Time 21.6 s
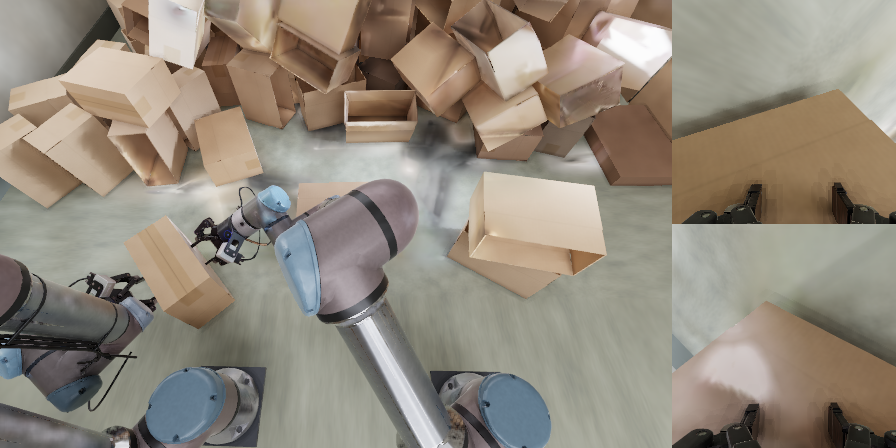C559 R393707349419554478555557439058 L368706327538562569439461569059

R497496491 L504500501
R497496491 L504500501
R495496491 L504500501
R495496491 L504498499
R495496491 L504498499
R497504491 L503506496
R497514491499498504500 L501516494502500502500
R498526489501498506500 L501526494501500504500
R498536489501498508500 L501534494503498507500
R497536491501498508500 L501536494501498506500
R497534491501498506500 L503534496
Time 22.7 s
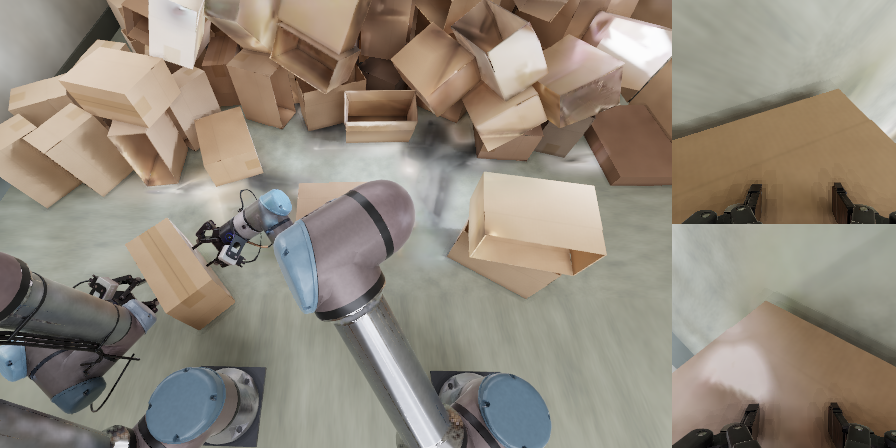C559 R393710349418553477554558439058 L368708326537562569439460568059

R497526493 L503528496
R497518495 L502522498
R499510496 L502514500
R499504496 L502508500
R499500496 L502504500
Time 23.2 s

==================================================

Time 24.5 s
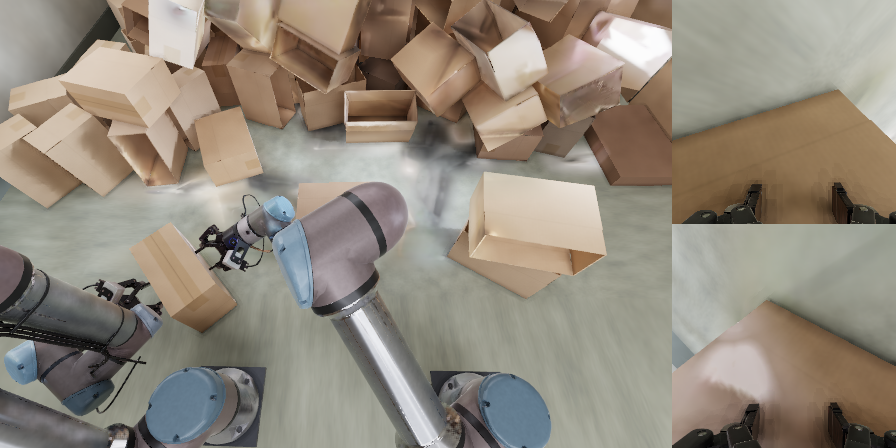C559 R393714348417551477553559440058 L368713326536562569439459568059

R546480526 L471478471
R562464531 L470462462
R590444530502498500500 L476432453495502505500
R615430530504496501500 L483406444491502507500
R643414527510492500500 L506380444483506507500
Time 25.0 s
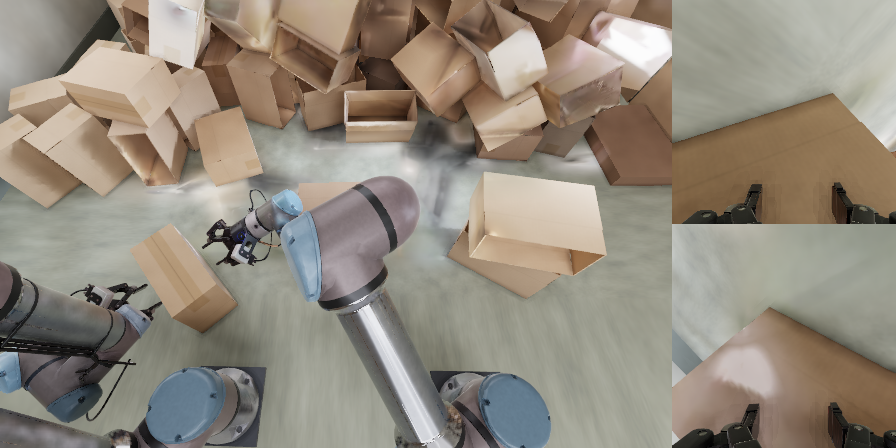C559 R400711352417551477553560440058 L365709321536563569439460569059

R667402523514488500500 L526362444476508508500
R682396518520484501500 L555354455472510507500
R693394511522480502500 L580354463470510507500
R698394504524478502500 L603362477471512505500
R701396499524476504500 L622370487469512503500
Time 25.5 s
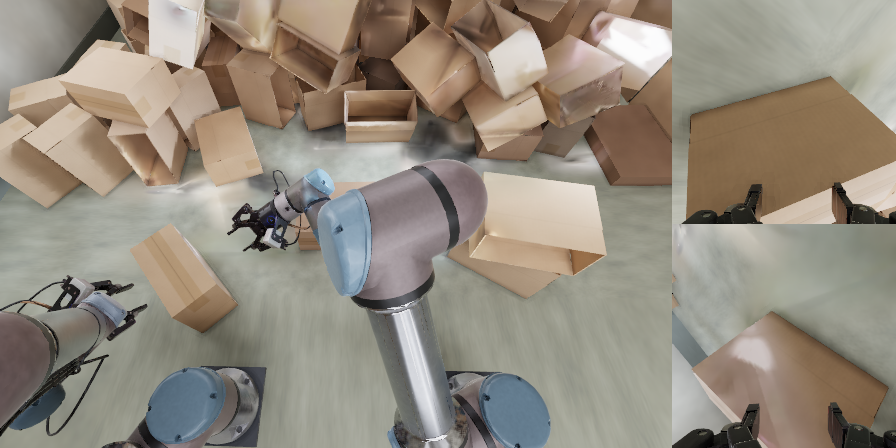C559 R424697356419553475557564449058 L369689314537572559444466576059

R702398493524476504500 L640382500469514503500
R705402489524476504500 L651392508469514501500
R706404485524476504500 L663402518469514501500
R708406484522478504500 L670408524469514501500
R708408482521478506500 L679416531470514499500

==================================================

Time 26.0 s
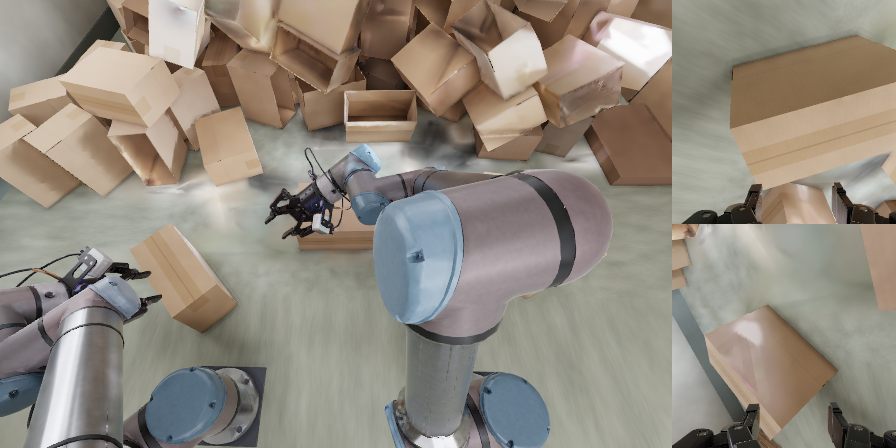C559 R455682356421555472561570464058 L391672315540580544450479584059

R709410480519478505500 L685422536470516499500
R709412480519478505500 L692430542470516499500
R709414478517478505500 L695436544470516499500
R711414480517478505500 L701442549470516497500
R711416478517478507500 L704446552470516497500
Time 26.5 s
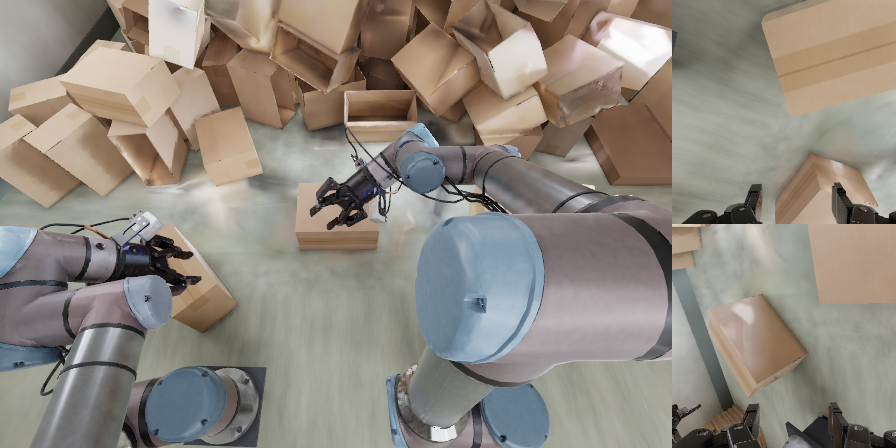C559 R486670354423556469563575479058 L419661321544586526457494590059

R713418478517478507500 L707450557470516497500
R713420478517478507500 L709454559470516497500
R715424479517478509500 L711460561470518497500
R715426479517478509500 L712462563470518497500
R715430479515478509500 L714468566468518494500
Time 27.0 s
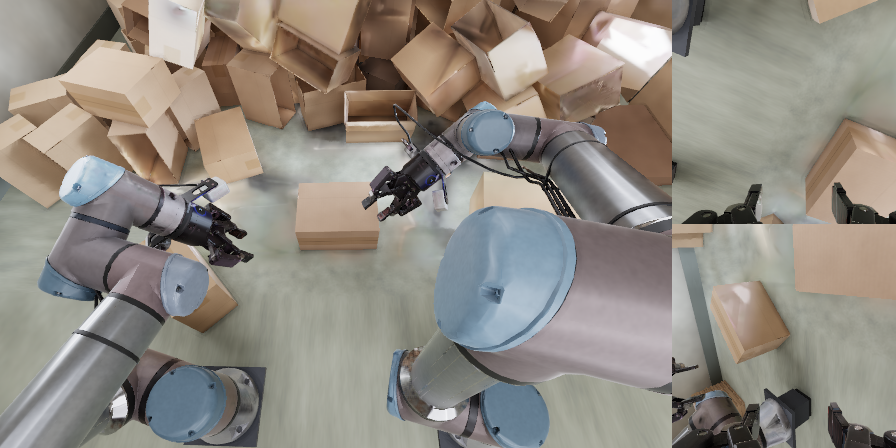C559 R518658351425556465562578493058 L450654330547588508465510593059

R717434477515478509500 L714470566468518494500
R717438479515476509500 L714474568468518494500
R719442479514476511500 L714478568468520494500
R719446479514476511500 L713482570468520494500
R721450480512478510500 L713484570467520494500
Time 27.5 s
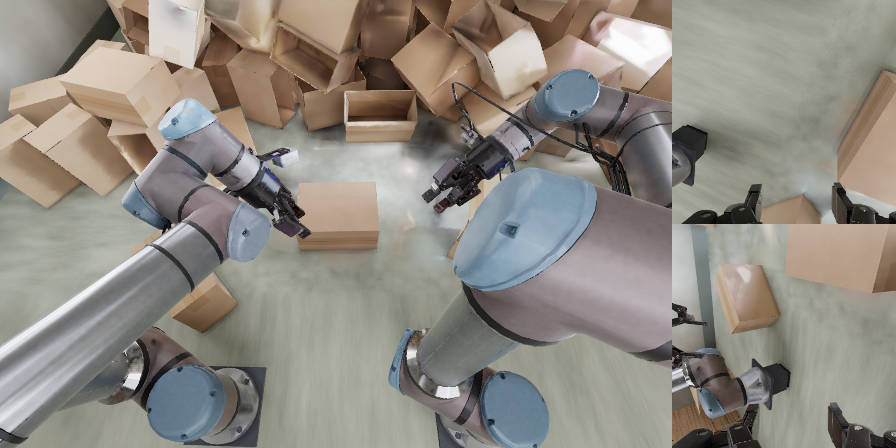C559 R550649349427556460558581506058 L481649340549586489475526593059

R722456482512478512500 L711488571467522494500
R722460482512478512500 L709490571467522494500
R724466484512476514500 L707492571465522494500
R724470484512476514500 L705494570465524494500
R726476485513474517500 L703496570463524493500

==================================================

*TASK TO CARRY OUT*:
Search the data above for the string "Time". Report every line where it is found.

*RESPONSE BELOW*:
Time 21.6 s
Time 22.7 s
Time 23.2 s
Time 24.5 s
Time 25.0 s
Time 25.5 s
Time 26.0 s
Time 26.5 s
Time 27.0 s
Time 27.5 s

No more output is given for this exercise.